Ustazd H. Rahmadon menegaskan, kasus kekerasan terhadap anak di Indonesia terus meningkat secara signifikan. Data Komisi Perlindungan Anak Indonesia (KPAI) mencatat 241 pengaduan kasus kekerasan fisik dan psikis hanya dalam sepuluh bulan tahun 2025, yang sudah melampaui angka tahun sebelumnya.
“Tempat yang seharusnya paling aman, seperti rumah dan sekolah, justru menjadi lokasi kekerasan yang mengancam tumbuh kembang anak. Pelaku kekerasan kerap berasal dari lingkup keluarga, seperti orang tua kandung, tiri, maupun lingkungan pendidikan,” ungkapnya.
Ia menguraikan, perkembangan teknologi informasi dan kecerdasan buatan memperkenalkan dimensi baru dalam perlindungan anak.
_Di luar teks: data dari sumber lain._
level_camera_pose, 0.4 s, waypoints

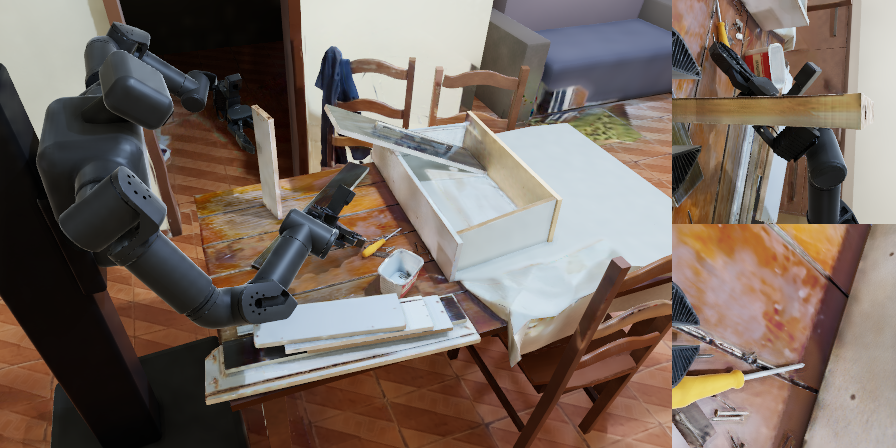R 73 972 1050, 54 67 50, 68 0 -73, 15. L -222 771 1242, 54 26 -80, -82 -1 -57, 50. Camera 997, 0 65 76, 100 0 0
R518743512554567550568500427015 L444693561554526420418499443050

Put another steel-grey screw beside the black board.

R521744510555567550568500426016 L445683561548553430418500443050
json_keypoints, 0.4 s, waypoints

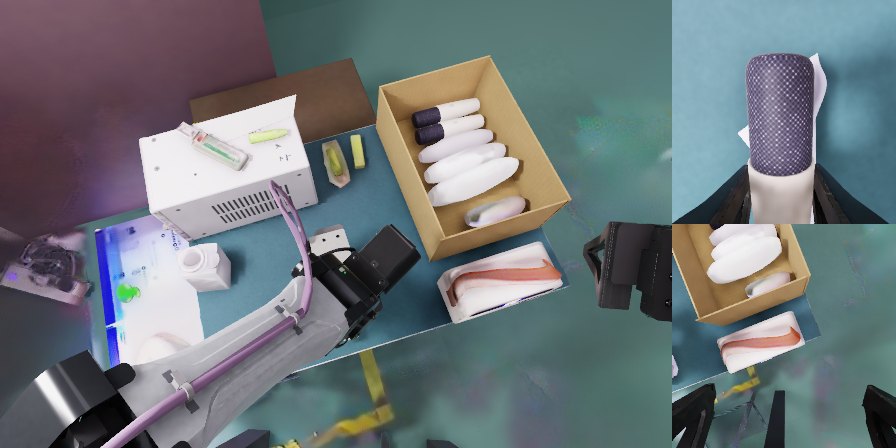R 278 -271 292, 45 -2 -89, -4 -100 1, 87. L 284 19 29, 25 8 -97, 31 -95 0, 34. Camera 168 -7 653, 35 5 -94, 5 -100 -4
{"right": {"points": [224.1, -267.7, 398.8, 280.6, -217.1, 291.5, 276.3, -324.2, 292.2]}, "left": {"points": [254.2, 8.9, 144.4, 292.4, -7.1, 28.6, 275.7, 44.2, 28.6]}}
Teknologi memudahkan akses belajar, komunikasi, dan informasi, namun juga membawa risiko besar jika pengguna, khususnya anak dan remaja, tidak dibekali kesadaran kritis.
“Konten negatif, hoaks, dan pola konsumsi digital yang pasif berpotensi merusak akal sehat, moral, dan psikologis generasi muda. Fenomena ini menuntut sinergi antara perlindungan anak dan literasi digital sebagai fondasi masa depan yang lebih aman dan sehat,” ungkapnya.
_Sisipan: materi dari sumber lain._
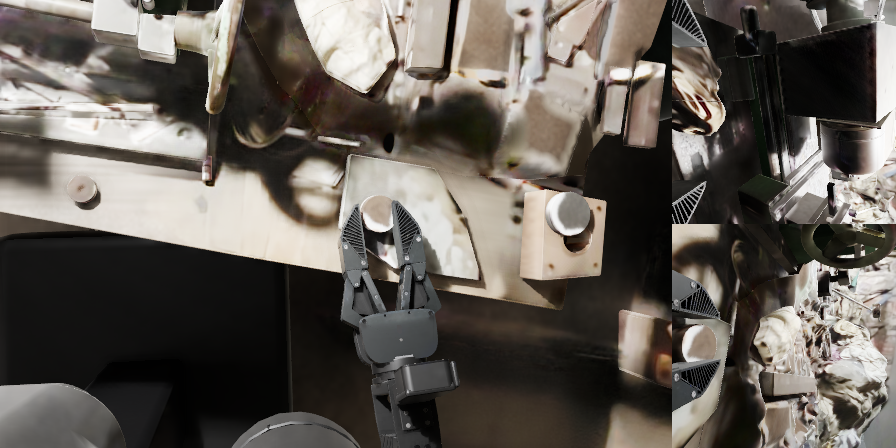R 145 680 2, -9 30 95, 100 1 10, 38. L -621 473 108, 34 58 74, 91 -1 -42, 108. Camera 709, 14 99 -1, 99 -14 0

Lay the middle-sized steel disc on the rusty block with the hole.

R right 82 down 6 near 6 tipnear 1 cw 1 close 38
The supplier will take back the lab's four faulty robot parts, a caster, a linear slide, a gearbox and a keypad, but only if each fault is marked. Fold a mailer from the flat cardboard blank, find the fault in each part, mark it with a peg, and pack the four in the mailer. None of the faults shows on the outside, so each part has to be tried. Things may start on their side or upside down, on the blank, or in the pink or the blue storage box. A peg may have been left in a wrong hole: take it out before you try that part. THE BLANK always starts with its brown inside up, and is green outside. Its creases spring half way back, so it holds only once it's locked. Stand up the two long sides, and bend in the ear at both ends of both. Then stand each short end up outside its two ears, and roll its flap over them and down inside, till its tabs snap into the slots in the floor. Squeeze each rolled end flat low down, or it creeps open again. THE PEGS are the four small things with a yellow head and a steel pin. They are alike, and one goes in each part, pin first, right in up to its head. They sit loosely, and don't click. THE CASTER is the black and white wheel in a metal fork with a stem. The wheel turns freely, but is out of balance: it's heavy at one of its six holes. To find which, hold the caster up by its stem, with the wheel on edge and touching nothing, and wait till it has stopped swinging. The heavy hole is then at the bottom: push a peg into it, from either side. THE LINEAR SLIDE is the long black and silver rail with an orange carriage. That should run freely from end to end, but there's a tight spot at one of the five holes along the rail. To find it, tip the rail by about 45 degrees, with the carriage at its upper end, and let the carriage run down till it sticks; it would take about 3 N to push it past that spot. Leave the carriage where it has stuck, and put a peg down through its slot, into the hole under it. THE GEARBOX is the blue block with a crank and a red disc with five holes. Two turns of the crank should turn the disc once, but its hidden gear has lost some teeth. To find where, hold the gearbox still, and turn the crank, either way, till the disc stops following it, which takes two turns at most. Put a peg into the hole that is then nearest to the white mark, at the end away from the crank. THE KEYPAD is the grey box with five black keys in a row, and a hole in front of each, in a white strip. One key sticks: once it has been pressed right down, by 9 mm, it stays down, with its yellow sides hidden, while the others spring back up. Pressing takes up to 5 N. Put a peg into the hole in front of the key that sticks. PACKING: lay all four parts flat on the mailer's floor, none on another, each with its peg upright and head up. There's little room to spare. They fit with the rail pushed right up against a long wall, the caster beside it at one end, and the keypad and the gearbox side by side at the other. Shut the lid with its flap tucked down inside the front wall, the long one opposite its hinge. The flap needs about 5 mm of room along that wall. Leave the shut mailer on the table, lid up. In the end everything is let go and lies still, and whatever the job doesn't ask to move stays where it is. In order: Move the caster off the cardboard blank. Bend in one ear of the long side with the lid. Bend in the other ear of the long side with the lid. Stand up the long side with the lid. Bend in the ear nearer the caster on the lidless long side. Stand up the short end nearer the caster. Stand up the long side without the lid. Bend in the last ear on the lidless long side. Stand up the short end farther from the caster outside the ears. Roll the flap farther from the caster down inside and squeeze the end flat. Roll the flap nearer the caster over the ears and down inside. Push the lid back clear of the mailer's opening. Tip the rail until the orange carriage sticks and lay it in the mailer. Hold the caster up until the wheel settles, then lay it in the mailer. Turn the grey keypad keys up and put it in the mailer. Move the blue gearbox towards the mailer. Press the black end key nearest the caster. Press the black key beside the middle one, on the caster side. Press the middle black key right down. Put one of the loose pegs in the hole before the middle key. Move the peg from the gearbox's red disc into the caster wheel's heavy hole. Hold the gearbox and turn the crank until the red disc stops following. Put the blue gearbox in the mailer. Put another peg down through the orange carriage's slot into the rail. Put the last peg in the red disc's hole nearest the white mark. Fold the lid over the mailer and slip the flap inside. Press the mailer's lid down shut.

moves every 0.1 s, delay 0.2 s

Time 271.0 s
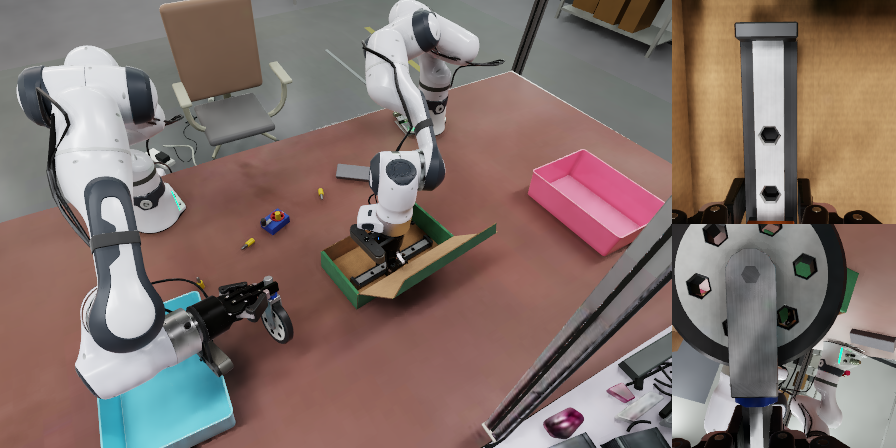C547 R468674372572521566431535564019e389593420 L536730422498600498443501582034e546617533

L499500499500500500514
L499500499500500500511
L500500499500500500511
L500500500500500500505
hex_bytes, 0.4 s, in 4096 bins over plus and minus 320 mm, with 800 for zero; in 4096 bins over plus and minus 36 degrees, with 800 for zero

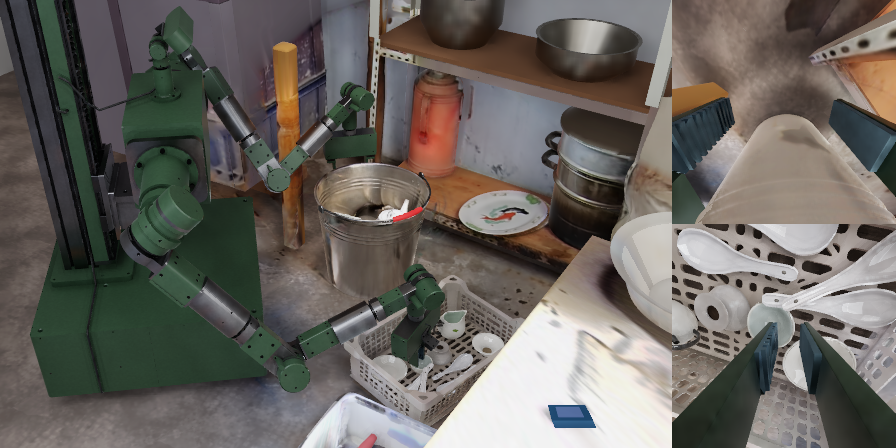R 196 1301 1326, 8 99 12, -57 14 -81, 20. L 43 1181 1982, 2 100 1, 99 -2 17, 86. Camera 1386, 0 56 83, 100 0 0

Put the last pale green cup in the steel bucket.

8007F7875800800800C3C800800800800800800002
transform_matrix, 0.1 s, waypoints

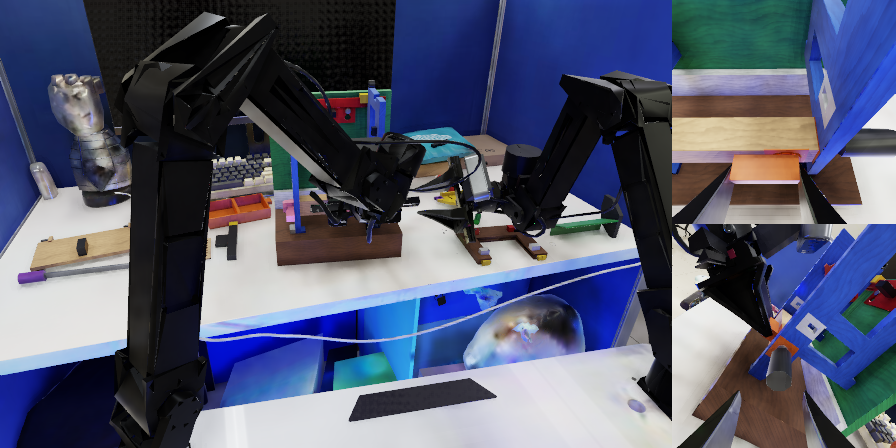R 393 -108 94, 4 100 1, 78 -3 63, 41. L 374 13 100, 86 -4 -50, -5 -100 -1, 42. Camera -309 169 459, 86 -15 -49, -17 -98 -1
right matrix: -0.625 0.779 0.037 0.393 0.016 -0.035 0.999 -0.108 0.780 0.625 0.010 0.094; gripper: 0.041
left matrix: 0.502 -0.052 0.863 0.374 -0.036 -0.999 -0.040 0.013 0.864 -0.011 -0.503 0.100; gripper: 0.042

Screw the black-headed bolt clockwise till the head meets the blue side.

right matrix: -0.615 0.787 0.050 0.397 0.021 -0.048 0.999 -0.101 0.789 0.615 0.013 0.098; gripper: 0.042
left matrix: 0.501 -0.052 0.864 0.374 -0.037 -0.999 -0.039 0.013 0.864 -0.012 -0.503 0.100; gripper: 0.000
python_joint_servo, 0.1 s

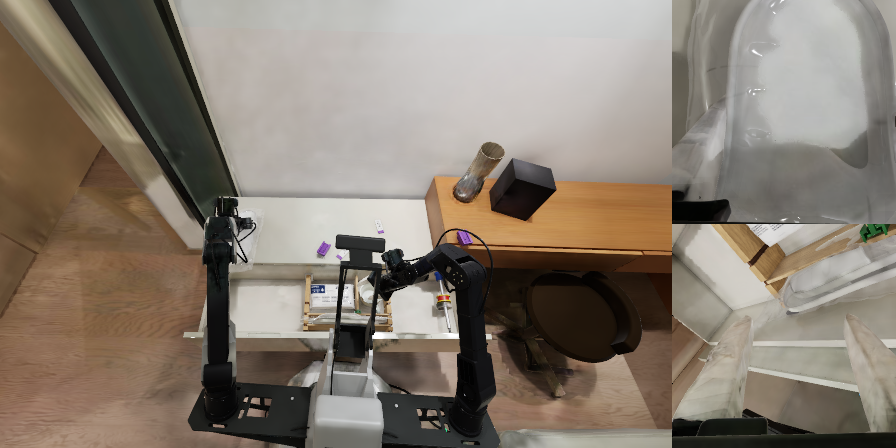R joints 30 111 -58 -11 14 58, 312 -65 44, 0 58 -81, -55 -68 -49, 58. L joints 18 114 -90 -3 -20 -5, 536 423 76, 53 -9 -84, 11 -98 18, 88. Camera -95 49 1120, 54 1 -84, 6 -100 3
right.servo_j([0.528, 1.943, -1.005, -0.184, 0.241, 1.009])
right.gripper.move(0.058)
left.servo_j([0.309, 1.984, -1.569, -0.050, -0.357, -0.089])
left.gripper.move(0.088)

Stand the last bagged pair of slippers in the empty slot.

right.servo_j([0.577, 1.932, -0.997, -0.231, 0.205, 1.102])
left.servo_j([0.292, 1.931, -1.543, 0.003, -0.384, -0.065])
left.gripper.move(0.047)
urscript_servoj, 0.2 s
Selanjutnya, aktivis DDII Aceh ini menjelaskan, dalam perspektif Islam, Maqasid al-Shari’ah — lima tujuan syariat yakni menjaga agama, akal, jiwa, harta, dan keturunan — harus menjadi pemandu dalam memanfaatkan teknologi agar tidak menimbulkan kerusakan. Al-Qur’an mengingatkan kita dalam Surat At-Tahrim ayat 6: “Dan jagalah dirimu serta keluargamu dari api neraka.”
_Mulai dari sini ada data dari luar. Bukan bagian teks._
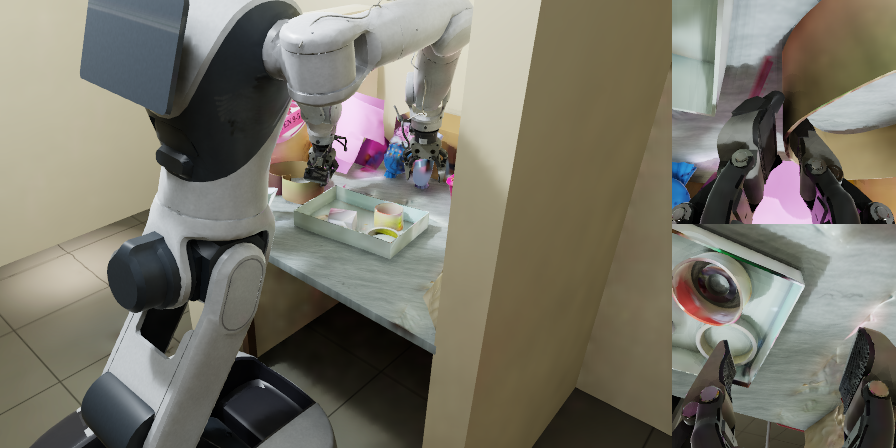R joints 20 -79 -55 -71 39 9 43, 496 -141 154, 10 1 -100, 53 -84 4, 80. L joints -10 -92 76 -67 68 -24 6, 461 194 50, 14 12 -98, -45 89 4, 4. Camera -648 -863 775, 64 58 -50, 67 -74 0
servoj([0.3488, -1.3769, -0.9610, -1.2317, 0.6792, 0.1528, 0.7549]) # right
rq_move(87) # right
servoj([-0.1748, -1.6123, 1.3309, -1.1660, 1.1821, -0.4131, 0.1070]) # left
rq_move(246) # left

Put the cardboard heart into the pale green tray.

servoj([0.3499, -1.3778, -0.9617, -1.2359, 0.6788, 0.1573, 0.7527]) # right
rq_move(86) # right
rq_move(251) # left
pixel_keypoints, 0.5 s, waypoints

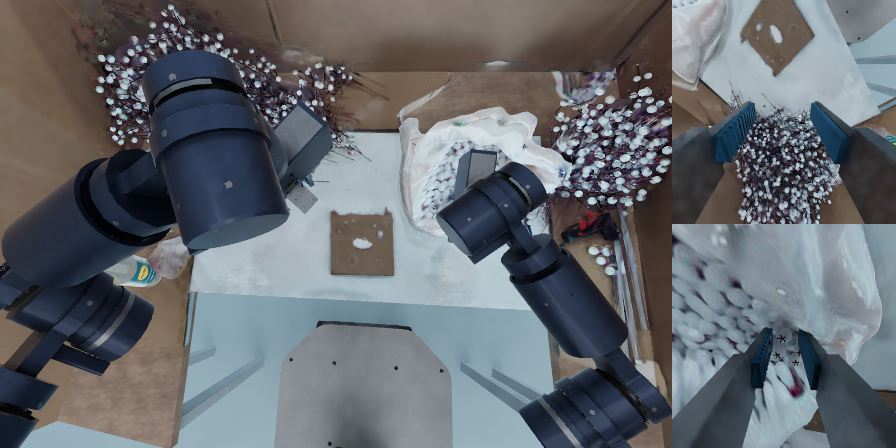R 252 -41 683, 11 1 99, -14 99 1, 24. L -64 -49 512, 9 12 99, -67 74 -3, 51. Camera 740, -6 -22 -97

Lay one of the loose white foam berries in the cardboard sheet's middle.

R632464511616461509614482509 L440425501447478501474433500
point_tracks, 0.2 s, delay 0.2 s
“Ayat ini menandaskan pentingnya perlindungan keluarga sebagai benteng utama dari segala bentuk kerusakan, termasuk kekerasan dan pengaruh negatif teknologi,” ujarnya.
Imam Al-Ghazali mengajarkan pentingnya kesadaran dan niat dalam menggunakan ilmu dan teknologi. Ia membagi manusia dalam dunia digital menjadi empat kelompok: yang sadar dan berilmu; sadar tapi belum teraktualisasi; tidak sadar tapi siap belajar; dan yang tidak sadar sekaligus merusak.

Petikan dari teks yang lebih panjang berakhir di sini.